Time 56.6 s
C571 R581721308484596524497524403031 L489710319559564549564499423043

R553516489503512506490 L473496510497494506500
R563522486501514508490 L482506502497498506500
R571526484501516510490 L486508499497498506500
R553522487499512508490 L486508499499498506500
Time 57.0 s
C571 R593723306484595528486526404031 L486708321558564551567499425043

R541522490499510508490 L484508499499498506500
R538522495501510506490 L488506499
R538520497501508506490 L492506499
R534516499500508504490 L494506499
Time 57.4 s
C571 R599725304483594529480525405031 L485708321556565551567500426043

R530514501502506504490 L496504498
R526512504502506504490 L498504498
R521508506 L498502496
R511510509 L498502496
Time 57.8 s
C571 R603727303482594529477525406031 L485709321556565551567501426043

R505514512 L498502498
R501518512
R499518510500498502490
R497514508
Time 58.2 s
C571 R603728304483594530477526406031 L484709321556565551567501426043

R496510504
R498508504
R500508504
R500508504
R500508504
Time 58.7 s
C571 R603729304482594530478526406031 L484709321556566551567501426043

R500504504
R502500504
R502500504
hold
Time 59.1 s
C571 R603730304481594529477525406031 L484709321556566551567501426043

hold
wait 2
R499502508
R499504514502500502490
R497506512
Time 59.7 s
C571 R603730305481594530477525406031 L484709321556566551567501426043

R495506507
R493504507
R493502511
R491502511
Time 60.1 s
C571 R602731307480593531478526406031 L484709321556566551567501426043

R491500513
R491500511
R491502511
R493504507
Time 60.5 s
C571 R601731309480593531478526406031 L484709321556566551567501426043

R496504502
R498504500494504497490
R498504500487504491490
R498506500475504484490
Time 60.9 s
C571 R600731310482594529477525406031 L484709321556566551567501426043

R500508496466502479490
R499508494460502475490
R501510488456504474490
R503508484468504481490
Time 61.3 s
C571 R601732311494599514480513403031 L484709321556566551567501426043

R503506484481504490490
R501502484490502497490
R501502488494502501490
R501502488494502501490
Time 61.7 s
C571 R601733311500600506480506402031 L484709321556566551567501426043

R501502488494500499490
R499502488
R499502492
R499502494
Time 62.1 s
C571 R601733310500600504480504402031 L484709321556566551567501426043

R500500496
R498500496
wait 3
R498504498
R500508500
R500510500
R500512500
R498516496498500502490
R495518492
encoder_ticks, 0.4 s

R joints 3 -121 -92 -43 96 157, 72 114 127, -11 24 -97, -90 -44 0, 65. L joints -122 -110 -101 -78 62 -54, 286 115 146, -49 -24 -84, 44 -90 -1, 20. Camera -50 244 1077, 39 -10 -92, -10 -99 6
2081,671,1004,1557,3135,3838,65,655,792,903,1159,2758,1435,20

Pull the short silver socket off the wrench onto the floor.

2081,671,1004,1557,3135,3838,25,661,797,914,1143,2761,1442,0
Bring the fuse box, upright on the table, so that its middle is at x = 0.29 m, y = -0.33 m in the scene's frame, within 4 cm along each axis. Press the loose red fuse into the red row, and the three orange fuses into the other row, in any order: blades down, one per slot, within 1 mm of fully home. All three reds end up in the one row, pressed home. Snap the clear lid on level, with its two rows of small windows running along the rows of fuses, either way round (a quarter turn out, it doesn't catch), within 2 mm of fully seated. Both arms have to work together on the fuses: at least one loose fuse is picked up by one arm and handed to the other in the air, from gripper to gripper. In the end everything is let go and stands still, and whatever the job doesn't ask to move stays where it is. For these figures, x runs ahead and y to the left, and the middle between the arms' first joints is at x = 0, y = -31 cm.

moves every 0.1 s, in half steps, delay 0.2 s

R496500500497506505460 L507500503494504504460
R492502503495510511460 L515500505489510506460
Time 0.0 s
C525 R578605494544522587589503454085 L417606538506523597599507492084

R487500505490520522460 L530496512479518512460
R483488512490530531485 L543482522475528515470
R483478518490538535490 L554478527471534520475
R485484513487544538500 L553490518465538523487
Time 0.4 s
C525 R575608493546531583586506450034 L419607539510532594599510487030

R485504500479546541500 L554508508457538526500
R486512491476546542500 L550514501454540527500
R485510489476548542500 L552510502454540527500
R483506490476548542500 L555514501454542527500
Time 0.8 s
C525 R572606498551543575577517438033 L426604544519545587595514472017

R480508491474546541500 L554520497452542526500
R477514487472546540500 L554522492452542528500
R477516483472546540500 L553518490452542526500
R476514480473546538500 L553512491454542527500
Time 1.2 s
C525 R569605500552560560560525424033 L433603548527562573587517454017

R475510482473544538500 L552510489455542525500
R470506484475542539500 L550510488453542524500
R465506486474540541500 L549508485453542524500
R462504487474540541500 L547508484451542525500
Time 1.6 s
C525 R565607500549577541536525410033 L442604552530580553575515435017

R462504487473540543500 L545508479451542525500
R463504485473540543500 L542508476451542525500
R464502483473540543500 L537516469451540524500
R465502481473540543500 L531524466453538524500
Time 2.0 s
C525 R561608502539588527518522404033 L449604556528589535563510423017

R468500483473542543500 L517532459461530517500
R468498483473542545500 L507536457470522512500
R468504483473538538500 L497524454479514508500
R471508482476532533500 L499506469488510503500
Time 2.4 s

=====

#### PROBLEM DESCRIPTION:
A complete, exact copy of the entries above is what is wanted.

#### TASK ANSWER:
Time 56.6 s
C571 R581721308484596524497524403031 L489710319559564549564499423043

R553516489503512506490 L473496510497494506500
R563522486501514508490 L482506502497498506500
R571526484501516510490 L486508499497498506500
R553522487499512508490 L486508499499498506500
Time 57.0 s
C571 R593723306484595528486526404031 L486708321558564551567499425043

R541522490499510508490 L484508499499498506500
R538522495501510506490 L488506499
R538520497501508506490 L492506499
R534516499500508504490 L494506499
Time 57.4 s
C571 R599725304483594529480525405031 L485708321556565551567500426043

R530514501502506504490 L496504498
R526512504502506504490 L498504498
R521508506 L498502496
R511510509 L498502496
Time 57.8 s
C571 R603727303482594529477525406031 L485709321556565551567501426043

R505514512 L498502498
R501518512
R499518510500498502490
R497514508
Time 58.2 s
C571 R603728304483594530477526406031 L484709321556565551567501426043

R496510504
R498508504
R500508504
R500508504
R500508504
Time 58.7 s
C571 R603729304482594530478526406031 L484709321556566551567501426043

R500504504
R502500504
R502500504
hold
Time 59.1 s
C571 R603730304481594529477525406031 L484709321556566551567501426043

hold
wait 2
R499502508
R499504514502500502490
R497506512
Time 59.7 s
C571 R603730305481594530477525406031 L484709321556566551567501426043

R495506507
R493504507
R493502511
R491502511
Time 60.1 s
C571 R602731307480593531478526406031 L484709321556566551567501426043

R491500513
R491500511
R491502511
R493504507
Time 60.5 s
C571 R601731309480593531478526406031 L484709321556566551567501426043

R496504502
R498504500494504497490
R498504500487504491490
R498506500475504484490
Time 60.9 s
C571 R600731310482594529477525406031 L484709321556566551567501426043

R500508496466502479490
R499508494460502475490
R501510488456504474490
R503508484468504481490
Time 61.3 s
C571 R601732311494599514480513403031 L484709321556566551567501426043

R503506484481504490490
R501502484490502497490
R501502488494502501490
R501502488494502501490
Time 61.7 s
C571 R601733311500600506480506402031 L484709321556566551567501426043

R501502488494500499490
R499502488
R499502492
R499502494
Time 62.1 s
C571 R601733310500600504480504402031 L484709321556566551567501426043

R500500496
R498500496
wait 3
R498504498
R500508500
R500510500
R500512500
R498516496498500502490
R495518492
encoder_ticks, 0.4 s

R joints 3 -121 -92 -43 96 157, 72 114 127, -11 24 -97, -90 -44 0, 65. L joints -122 -110 -101 -78 62 -54, 286 115 146, -49 -24 -84, 44 -90 -1, 20. Camera -50 244 1077, 39 -10 -92, -10 -99 6
2081,671,1004,1557,3135,3838,65,655,792,903,1159,2758,1435,20

Pull the short silver socket off the wrench onto the floor.

2081,671,1004,1557,3135,3838,25,661,797,914,1143,2761,1442,0
Bring the fuse box, upright on the table, so that its middle is at x = 0.29 m, y = -0.33 m in the scene's frame, within 4 cm along each axis. Press the loose red fuse into the red row, and the three orange fuses into the other row, in any order: blades down, one per slot, within 1 mm of fully home. All three reds end up in the one row, pressed home. Snap the clear lid on level, with its two rows of small windows running along the rows of fuses, either way round (a quarter turn out, it doesn't catch), within 2 mm of fully seated. Both arms have to work together on the fuses: at least one loose fuse is picked up by one arm and handed to the other in the air, from gripper to gripper. In the end everything is let go and stands still, and whatever the job doesn't ask to move stays where it is. For these figures, x runs ahead and y to the left, and the middle between the arms' first joints is at x = 0, y = -31 cm.

moves every 0.1 s, in half steps, delay 0.2 s

R496500500497506505460 L507500503494504504460
R492502503495510511460 L515500505489510506460
Time 0.0 s
C525 R578605494544522587589503454085 L417606538506523597599507492084

R487500505490520522460 L530496512479518512460
R483488512490530531485 L543482522475528515470
R483478518490538535490 L554478527471534520475
R485484513487544538500 L553490518465538523487
Time 0.4 s
C525 R575608493546531583586506450034 L419607539510532594599510487030

R485504500479546541500 L554508508457538526500
R486512491476546542500 L550514501454540527500
R485510489476548542500 L552510502454540527500
R483506490476548542500 L555514501454542527500
Time 0.8 s
C525 R572606498551543575577517438033 L426604544519545587595514472017

R480508491474546541500 L554520497452542526500
R477514487472546540500 L554522492452542528500
R477516483472546540500 L553518490452542526500
R476514480473546538500 L553512491454542527500
Time 1.2 s
C525 R569605500552560560560525424033 L433603548527562573587517454017

R475510482473544538500 L552510489455542525500
R470506484475542539500 L550510488453542524500
R465506486474540541500 L549508485453542524500
R462504487474540541500 L547508484451542525500
Time 1.6 s
C525 R565607500549577541536525410033 L442604552530580553575515435017

R462504487473540543500 L545508479451542525500
R463504485473540543500 L542508476451542525500
R464502483473540543500 L537516469451540524500
R465502481473540543500 L531524466453538524500
Time 2.0 s
C525 R561608502539588527518522404033 L449604556528589535563510423017

R468500483473542543500 L517532459461530517500
R468498483473542545500 L507536457470522512500
R468504483473538538500 L497524454479514508500
R471508482476532533500 L499506469488510503500
Time 2.4 s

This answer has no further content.